Where the hell is Gina? I thought crankily. I remember that so damn clearly. It's the first thought I have in the morning, and the last I have at night. It was all about me, how surly I felt that she had gone back tot he room and left me passed out and getting all cramped up.

But the light in the sauna was still on. Someone was still in there, and since the pool area was closed due to a lack of lifeguard staffing, hardly anyone was around on a cold March evening. I jumped up and sprinted the 8 or ten steps to the sauna. I yanked open the door, and my breath was sucked out of me by the intense heat coming out of the cage of sauna stones that was still on.

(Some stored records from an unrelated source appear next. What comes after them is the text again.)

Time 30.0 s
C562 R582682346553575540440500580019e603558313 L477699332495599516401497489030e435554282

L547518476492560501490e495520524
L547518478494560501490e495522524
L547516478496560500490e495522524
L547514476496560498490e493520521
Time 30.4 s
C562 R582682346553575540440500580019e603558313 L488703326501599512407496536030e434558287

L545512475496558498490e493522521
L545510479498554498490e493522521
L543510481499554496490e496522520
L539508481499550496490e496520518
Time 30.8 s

A moment of nausea and dizziness. Peering through the steam, I saw Gina lying on the floor. Her eyes were open, and she was staring at nothing. The heat clenched my stomach again, and I threw up three feet from my dead wife.
@     ~@~     @

After the lights and the stretcher with its white sheet left; after the firetruck snored away back into the night; after the small crowd from the resort had drifted off to find another drama, the detectives told me what they thought happened. My wife had been on the upper level of the sauna. She slipped on the bottom bench trying to climb back to the lower level, according to marks left in the condensed steam, and fell sideways. She might have been using her phone, not paying attention; they found her phone next to her, just inches from my vomit. When she fell, the side of her head hit the upper bench, and then the lower. She was knocked unconscious and was unable reach the door or lower the temperature. She appeared to have passed from heat stroke.

"Where were you, Mr. Hollowell?" one of them asked.

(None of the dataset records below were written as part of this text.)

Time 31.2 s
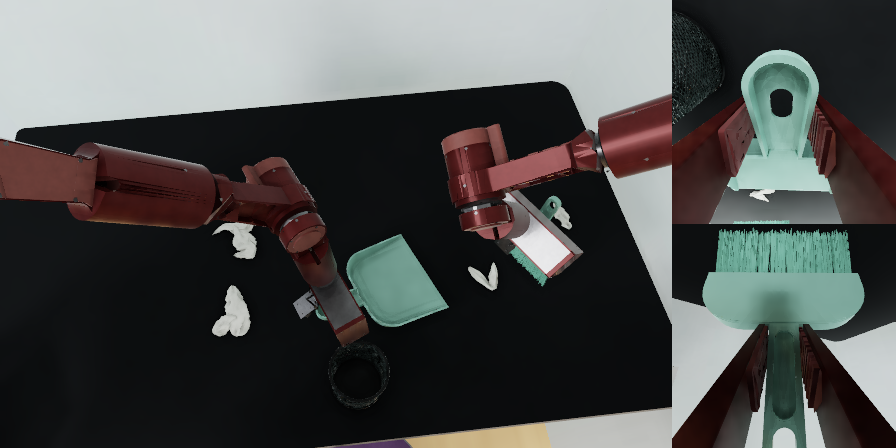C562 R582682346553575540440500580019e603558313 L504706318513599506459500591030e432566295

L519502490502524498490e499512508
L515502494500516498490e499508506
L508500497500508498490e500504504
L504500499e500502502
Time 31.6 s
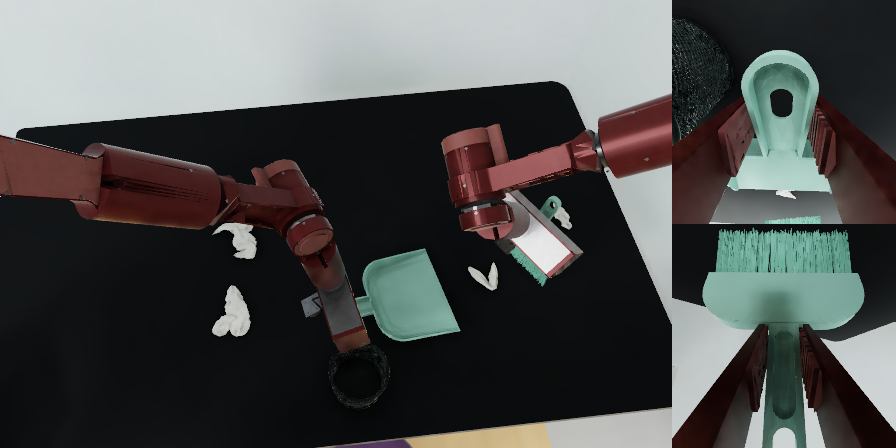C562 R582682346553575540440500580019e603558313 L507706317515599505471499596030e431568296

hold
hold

"I was in the chair over there."

"Did anyone else come in here? We just need to check."

"I don't know."

"But you were right there? Did you hear anything? A noise, a...a thud or a cry?"

"I didn't hear anything."

"But you were—"

"I was passed out! God damn it, I was passed out as my wife was dying of heat stroke 20 feet away, alright?! I was fucking passed out and I couldn't help her, couldn't hear her, didn't know she... didn't..." I trailed off in embarrassed confusion.

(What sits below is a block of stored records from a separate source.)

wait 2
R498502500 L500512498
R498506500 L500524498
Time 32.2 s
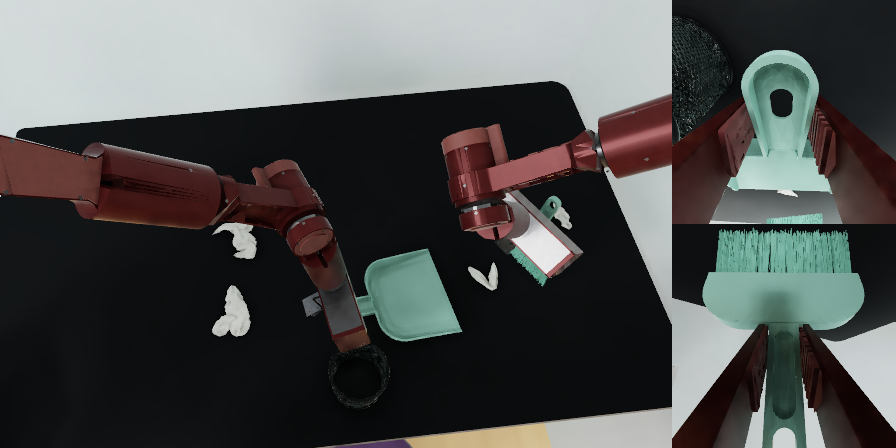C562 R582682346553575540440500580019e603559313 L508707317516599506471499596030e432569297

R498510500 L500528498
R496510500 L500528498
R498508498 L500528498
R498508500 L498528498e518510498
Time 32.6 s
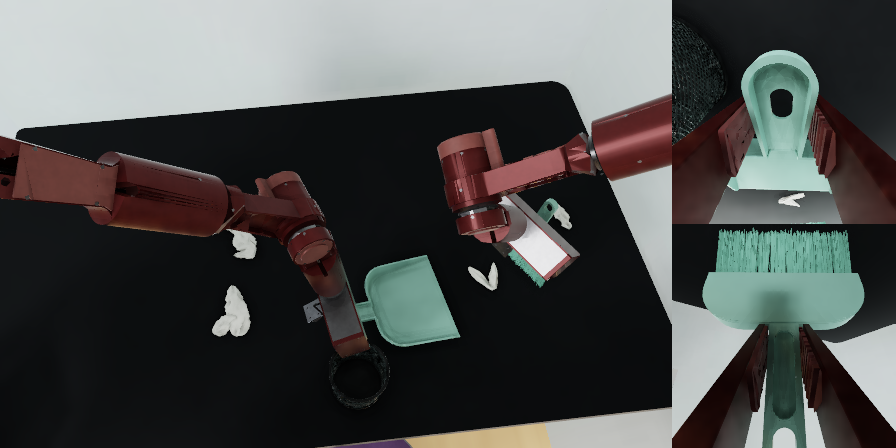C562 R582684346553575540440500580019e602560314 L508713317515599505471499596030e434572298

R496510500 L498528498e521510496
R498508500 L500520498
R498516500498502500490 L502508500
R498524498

I stood there, swaying, wondering fuzzily of how I would tell our children. The shock and the lingering alcohol made thinking a herculean effort. The detectives walked away and asked if I would follow them to their car after I cleared my head a little. There were formalities to talk over and sign, we know this is a horrible time, we're sorry, but we appreciate your help...

I sat back down and cried until the detectives returned and led me to their car.
@     ~@~     @

Jean put her hand on my shoulder. I hadn't heard her come in the room. The only sound I'd heard was the hum of the elevator moving between floors. I jumped and opened my eyes. The bottle was gone, and I sobbed harder for a few moment. Once I got a little control back and could speak, I told Jean I needed something from her.
@     ~@~     @

I stood outside the church as she pulled away. It was quiet, humid. The lone light on the church seemed like it belonged in a story somewhere. The only sound I'heard was the hum of Jean's car fading into the darkness.

Instead of climbing the stairs to the front doors—that's where all the salvation took place; that was no place for me.—I descended the little staircase to the basement and opened the door.
@     ~@~     @

"Hi, Matt," the room intoned ritualistically. I looked around at the gathering of sad-eyed burnouts and boozehounds, just like me.

"I've been sober for 78 days, now; but today is the only one that counts." The group nodded their heads and murmured. I felt like crying with them, begging them for forgiveness, as though they had any to offer me when they were still struggling to forgive themselves. I wanted them to help, thought they held the key to my penance. Instead, I sat back down in my chair and welcomed the next person, Kia, to the meeting. I knew this purgatory was all I'd ever have; I'll never make it upstairs.

But really, what do I know? I'm just a drunk.